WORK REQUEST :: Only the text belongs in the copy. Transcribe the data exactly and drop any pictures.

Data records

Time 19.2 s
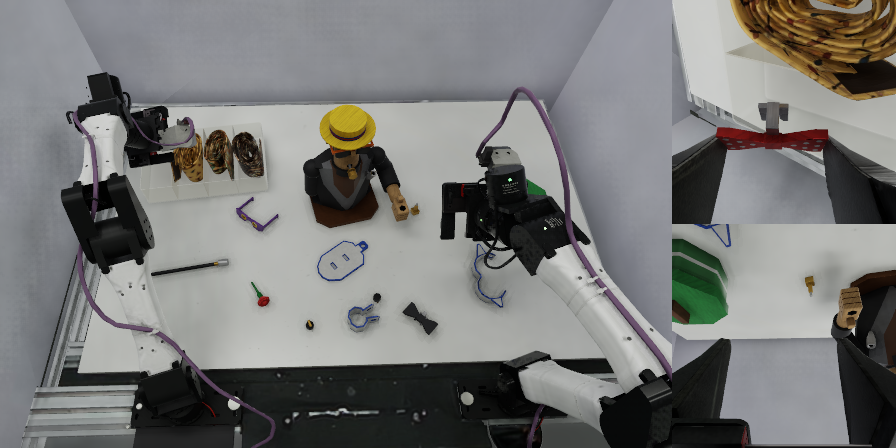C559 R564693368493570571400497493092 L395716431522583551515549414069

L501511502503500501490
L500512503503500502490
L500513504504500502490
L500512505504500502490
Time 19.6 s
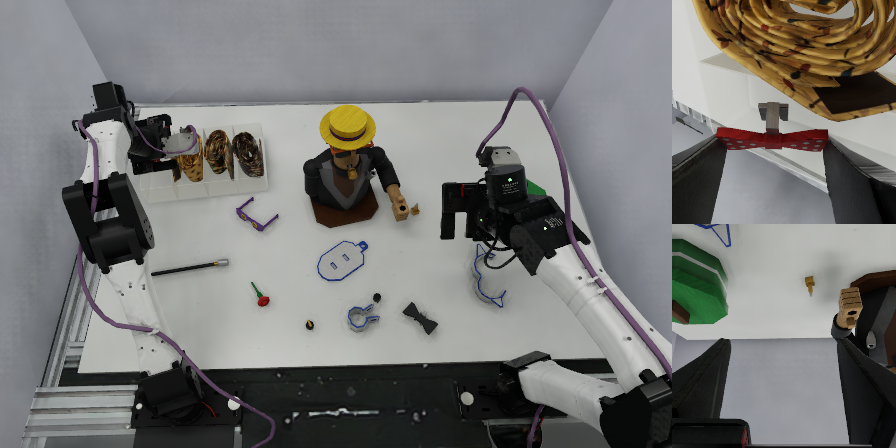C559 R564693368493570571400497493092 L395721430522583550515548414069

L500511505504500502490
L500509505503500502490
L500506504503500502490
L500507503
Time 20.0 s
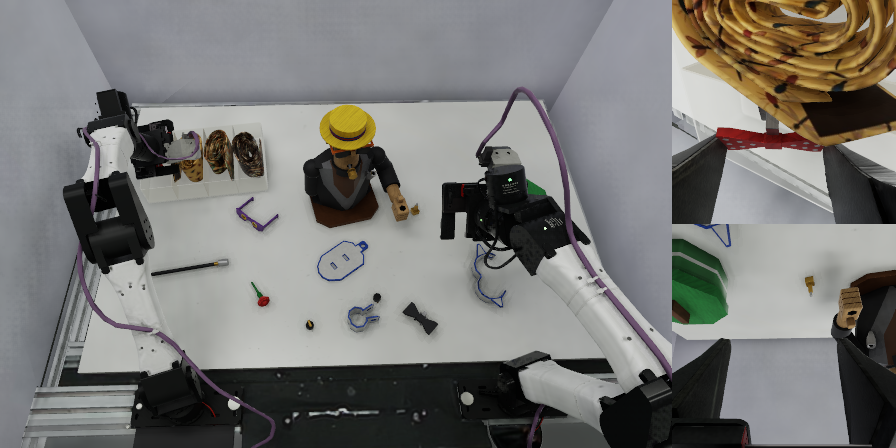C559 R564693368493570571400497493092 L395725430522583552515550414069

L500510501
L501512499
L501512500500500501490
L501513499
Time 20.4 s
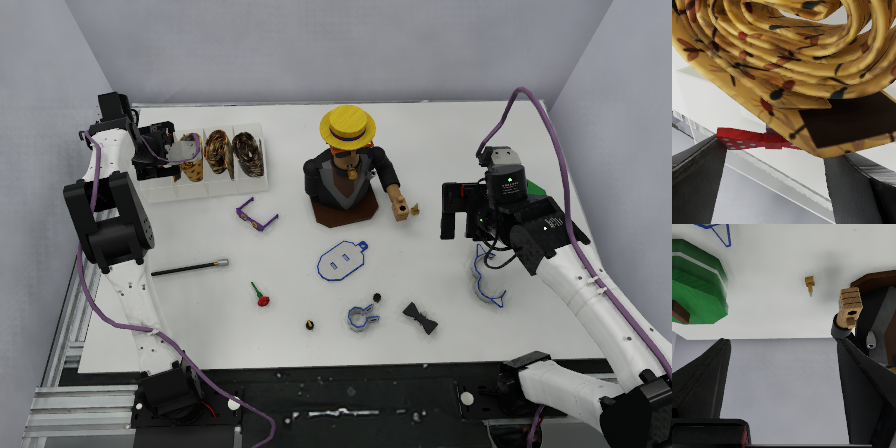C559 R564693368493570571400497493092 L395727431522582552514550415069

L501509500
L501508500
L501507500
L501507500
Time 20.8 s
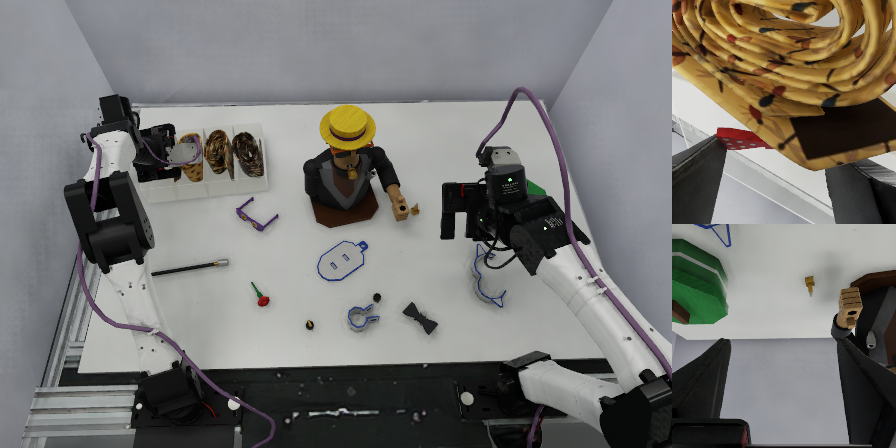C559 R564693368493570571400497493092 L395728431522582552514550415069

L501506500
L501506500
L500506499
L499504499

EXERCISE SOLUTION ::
Time 19.2 s
C559 R564693368493570571400497493092 L395716431522583551515549414069

L501511502503500501490
L500512503503500502490
L500513504504500502490
L500512505504500502490
Time 19.6 s
C559 R564693368493570571400497493092 L395721430522583550515548414069

L500511505504500502490
L500509505503500502490
L500506504503500502490
L500507503
Time 20.0 s
C559 R564693368493570571400497493092 L395725430522583552515550414069

L500510501
L501512499
L501512500500500501490
L501513499
Time 20.4 s
C559 R564693368493570571400497493092 L395727431522582552514550415069

L501509500
L501508500
L501507500
L501507500
Time 20.8 s
C559 R564693368493570571400497493092 L395728431522582552514550415069

L501506500
L501506500
L500506499
L499504499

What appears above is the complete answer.